I did change the color for the Interceptor because all of the resources I have and my memory from the movies skews to a bluer tint than the original TIE. I did a little experimenting with mixing Intermediate Blue and Flat White and finally got a mixture that I like. The pictures below show the first steps with this kit. I look forward to setting this TIE next to my other on the shelf.
I have reached the end of the TIE Fighter kit, so I have several photos to share of the final build. First, however, I want to mention that I did not do a lot of weathering on this kit. In keeping with the spirit from my last post about the expendable nature of TIEs, I wanted to keep the final result looking fairly new and out of the shipyards. With no shields, there is very little chance for these ships to get much battle damage, so all I did was give the model a dark gray wash. This mainly helped bring out the details and shows that maybe this particular TIE saw a few more battles than his wingman.
On to the X-Wing next!
One of the many benefits of building model kits based on movie props is the chance to get into the brain of the movie’s creator and special effects guru. The TIE Fighter kit I am working on has been an excellent example of this. In the original Star Wars trilogy, TIE Fighters were a cheap way to churn out spaceships with little regard for quality or safety. The TIEs had no shields, which made them, and their pilots, expendable. Because they were cheap and easy to produce, the Empire could just continuously build more and more with little to no negative effect.
This creative idea from George Lucas and his team played out well as I was building this TIE model kit. The simple design and ease of construction mirrored the “real” TIEs, and as a result I felt a greater appreciation for the Lucasarts special effects team and for the physical way George Lucas’ ideas manifest.
With that little bit of philosophizing, here are some photos of the final stages of construction on the 1/72 TIE Fighter.
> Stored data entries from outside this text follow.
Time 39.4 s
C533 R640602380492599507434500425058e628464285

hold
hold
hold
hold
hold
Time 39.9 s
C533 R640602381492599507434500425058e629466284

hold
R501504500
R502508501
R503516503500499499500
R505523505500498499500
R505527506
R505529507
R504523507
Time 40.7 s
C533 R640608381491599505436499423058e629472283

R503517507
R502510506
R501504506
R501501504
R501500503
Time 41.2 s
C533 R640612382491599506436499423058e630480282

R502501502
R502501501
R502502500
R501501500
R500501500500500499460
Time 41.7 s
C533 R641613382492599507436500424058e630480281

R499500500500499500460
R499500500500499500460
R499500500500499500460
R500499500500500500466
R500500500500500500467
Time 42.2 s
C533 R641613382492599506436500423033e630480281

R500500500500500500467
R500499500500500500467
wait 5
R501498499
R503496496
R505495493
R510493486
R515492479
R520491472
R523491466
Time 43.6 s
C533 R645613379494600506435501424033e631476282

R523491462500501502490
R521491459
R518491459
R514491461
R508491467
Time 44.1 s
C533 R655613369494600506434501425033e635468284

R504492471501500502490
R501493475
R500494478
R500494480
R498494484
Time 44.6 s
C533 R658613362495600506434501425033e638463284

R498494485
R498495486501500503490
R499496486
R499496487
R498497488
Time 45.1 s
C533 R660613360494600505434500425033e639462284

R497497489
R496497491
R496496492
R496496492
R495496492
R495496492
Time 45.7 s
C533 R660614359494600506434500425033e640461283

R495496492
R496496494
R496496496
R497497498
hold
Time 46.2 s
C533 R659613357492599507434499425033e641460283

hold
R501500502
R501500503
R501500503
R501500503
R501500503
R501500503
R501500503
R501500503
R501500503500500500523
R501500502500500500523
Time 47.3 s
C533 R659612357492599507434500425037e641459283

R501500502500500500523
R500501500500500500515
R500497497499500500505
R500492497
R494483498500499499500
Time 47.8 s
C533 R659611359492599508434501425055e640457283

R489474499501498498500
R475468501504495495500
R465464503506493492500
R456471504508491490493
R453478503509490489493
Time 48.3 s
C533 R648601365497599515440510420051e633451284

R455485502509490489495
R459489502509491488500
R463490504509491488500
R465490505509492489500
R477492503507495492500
It has been a while since I last updated because I have been out of the country for the last 2 weeks. I did a little work on the TIE kit before vacation but did not get a chance to update before we left. I was able to make some good process on the kit, so here are some highlights of what I have finished.
First, I spray painted almost the entire kit with a coat of flat gull gray, which is the same base I have used for several other Star Wars kits.
Once I finished that coat, I started working on the cockpit. The pilot just needed areas of flat black with gloss black details, and the detail of the inside of the cockpit was all decals. The scissors in the second photo show how small the scale is.
After the cockpit was finished, I started work on the mainframe. The frame was simple to construct, with two large pieces and a few small details to add on.
Finally, I had to paint the clear pieces without getting paint on the windows. Fortunately, the kit provided masks to fit the clear sections, but I was not able to get a tight seal on the edges and some of the paint bled onto the window panes. For now, here is a photo of the clear pieces with the masks.
I do not yet have a picture of the completed body, but now that I am back from vacation, I can get back to work in full force.